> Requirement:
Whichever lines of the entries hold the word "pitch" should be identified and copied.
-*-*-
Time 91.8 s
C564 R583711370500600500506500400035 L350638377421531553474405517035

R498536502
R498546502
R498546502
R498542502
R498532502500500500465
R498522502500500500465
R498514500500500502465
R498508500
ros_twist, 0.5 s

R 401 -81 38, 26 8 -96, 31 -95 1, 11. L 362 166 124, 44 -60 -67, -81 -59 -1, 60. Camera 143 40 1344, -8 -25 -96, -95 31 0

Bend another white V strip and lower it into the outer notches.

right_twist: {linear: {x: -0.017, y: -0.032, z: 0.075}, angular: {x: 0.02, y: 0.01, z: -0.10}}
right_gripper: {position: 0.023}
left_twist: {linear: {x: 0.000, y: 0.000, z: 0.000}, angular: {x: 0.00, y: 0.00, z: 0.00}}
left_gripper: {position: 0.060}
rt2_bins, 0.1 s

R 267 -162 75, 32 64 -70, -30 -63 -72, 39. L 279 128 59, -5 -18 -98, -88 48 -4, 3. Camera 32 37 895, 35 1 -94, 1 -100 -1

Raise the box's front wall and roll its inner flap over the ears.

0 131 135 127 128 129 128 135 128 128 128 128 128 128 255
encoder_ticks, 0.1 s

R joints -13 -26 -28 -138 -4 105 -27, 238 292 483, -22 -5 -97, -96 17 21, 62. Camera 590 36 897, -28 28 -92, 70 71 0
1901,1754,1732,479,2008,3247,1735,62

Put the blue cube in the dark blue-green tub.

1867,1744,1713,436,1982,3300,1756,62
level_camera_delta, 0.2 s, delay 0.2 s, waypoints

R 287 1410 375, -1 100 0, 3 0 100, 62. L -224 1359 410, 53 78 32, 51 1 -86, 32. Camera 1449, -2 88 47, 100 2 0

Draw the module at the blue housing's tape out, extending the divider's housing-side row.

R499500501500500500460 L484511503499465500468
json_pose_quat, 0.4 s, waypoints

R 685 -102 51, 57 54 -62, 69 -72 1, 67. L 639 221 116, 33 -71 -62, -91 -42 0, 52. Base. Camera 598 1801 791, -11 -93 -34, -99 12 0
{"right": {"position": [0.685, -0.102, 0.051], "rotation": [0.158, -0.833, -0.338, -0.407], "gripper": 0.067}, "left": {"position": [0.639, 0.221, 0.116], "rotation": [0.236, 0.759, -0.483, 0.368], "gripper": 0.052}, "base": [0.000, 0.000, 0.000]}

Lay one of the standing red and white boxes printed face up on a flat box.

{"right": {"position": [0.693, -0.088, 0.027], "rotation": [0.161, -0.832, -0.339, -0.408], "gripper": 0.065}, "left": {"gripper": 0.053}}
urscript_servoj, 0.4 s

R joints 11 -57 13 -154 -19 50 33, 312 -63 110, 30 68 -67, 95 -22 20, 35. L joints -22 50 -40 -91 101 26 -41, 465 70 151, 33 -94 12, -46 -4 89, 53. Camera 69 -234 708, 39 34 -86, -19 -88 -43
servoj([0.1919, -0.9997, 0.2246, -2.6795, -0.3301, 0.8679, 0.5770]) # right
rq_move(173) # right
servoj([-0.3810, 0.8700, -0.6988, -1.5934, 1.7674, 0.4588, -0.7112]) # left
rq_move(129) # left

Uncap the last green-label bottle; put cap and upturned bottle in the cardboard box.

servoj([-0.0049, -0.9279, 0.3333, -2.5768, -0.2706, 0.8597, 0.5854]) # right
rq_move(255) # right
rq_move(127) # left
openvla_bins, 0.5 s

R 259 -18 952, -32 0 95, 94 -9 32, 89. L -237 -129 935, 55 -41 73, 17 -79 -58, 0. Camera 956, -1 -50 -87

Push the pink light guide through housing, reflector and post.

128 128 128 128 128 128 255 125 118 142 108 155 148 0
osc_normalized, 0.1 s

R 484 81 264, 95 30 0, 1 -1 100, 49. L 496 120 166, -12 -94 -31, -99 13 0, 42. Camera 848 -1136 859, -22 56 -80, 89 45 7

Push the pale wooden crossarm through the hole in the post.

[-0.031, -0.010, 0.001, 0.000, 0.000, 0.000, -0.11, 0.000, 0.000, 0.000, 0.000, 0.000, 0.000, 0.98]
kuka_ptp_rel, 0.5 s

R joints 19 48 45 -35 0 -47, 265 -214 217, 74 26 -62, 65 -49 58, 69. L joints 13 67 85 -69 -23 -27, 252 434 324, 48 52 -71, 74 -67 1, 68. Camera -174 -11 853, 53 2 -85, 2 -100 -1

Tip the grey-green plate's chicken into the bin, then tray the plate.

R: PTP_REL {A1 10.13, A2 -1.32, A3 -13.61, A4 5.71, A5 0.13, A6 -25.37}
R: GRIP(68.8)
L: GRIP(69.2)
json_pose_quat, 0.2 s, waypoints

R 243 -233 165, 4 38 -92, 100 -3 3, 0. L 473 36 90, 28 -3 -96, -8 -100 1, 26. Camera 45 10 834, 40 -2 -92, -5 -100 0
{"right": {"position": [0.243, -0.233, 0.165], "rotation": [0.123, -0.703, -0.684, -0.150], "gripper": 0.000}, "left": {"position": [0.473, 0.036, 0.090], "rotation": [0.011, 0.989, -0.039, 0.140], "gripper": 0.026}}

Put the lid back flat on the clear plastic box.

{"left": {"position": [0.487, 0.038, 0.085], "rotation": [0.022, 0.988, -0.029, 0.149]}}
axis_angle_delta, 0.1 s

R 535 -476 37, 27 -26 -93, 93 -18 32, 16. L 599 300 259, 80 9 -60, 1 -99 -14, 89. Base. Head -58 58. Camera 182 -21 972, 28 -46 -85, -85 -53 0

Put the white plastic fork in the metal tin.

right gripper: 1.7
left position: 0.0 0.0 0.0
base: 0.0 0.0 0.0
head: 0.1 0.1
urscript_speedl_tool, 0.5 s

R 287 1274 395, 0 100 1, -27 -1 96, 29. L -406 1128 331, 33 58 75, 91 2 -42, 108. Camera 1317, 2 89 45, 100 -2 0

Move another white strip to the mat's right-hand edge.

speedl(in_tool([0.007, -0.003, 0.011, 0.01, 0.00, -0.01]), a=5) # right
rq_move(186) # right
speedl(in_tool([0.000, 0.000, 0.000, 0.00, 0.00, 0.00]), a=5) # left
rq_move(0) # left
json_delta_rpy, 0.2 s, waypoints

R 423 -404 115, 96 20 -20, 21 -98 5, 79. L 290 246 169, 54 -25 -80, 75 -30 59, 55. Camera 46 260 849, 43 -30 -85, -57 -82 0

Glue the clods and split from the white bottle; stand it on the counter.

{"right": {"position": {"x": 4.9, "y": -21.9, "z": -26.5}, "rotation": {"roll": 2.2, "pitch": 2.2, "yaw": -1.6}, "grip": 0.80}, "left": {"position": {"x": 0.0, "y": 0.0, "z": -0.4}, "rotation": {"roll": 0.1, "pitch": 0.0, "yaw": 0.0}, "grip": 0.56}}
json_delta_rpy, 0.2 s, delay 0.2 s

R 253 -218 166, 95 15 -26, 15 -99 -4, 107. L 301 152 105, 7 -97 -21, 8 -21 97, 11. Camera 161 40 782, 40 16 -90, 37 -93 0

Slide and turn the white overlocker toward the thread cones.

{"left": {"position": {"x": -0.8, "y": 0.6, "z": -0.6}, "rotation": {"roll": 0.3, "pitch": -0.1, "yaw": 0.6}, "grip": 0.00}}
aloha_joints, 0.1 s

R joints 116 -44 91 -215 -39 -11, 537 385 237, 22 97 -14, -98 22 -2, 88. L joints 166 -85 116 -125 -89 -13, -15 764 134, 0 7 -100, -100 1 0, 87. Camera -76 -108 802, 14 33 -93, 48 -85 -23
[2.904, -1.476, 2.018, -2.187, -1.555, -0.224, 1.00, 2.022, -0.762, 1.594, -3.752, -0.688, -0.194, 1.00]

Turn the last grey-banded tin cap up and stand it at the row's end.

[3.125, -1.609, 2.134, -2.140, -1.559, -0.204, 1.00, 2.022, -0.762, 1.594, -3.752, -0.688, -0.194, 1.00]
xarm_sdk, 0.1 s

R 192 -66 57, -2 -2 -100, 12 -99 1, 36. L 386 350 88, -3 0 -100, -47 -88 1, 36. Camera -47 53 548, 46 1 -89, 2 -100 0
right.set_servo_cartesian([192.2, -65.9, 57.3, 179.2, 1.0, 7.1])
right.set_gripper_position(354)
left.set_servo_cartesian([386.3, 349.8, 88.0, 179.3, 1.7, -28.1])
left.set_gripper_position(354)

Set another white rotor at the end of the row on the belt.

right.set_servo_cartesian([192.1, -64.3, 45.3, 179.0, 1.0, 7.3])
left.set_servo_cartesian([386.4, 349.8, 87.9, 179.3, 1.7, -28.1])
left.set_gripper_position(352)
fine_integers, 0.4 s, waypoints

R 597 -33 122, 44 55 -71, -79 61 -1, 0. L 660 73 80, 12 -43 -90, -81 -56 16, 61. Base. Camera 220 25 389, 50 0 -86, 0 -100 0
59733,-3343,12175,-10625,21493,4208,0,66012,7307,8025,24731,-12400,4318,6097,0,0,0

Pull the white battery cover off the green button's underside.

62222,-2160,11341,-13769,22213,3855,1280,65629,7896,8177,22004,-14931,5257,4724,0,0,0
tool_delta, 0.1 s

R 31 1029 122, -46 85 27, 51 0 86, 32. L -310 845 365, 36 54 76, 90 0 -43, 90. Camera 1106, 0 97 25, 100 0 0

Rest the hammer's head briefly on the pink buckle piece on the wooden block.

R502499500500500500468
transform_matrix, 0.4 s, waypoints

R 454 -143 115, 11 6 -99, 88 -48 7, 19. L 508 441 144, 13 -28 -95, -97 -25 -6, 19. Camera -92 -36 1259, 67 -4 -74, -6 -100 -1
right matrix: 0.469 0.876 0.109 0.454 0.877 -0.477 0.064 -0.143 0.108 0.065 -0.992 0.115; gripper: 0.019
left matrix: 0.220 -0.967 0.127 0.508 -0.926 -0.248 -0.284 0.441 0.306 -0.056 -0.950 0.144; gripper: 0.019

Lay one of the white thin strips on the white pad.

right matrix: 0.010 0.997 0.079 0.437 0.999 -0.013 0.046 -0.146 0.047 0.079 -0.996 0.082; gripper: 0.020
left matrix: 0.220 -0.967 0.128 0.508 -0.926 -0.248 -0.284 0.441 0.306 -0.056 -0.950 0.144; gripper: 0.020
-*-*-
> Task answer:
{"right": {"position": {"x": 4.9, "y": -21.9, "z": -26.5}, "rotation": {"roll": 2.2, "pitch": 2.2, "yaw": -1.6}, "grip": 0.80}, "left": {"position": {"x": 0.0, "y": 0.0, "z": -0.4}, "rotation": {"roll": 0.1, "pitch": 0.0, "yaw": 0.0}, "grip": 0.56}}
{"left": {"position": {"x": -0.8, "y": 0.6, "z": -0.6}, "rotation": {"roll": 0.3, "pitch": -0.1, "yaw": 0.6}, "grip": 0.00}}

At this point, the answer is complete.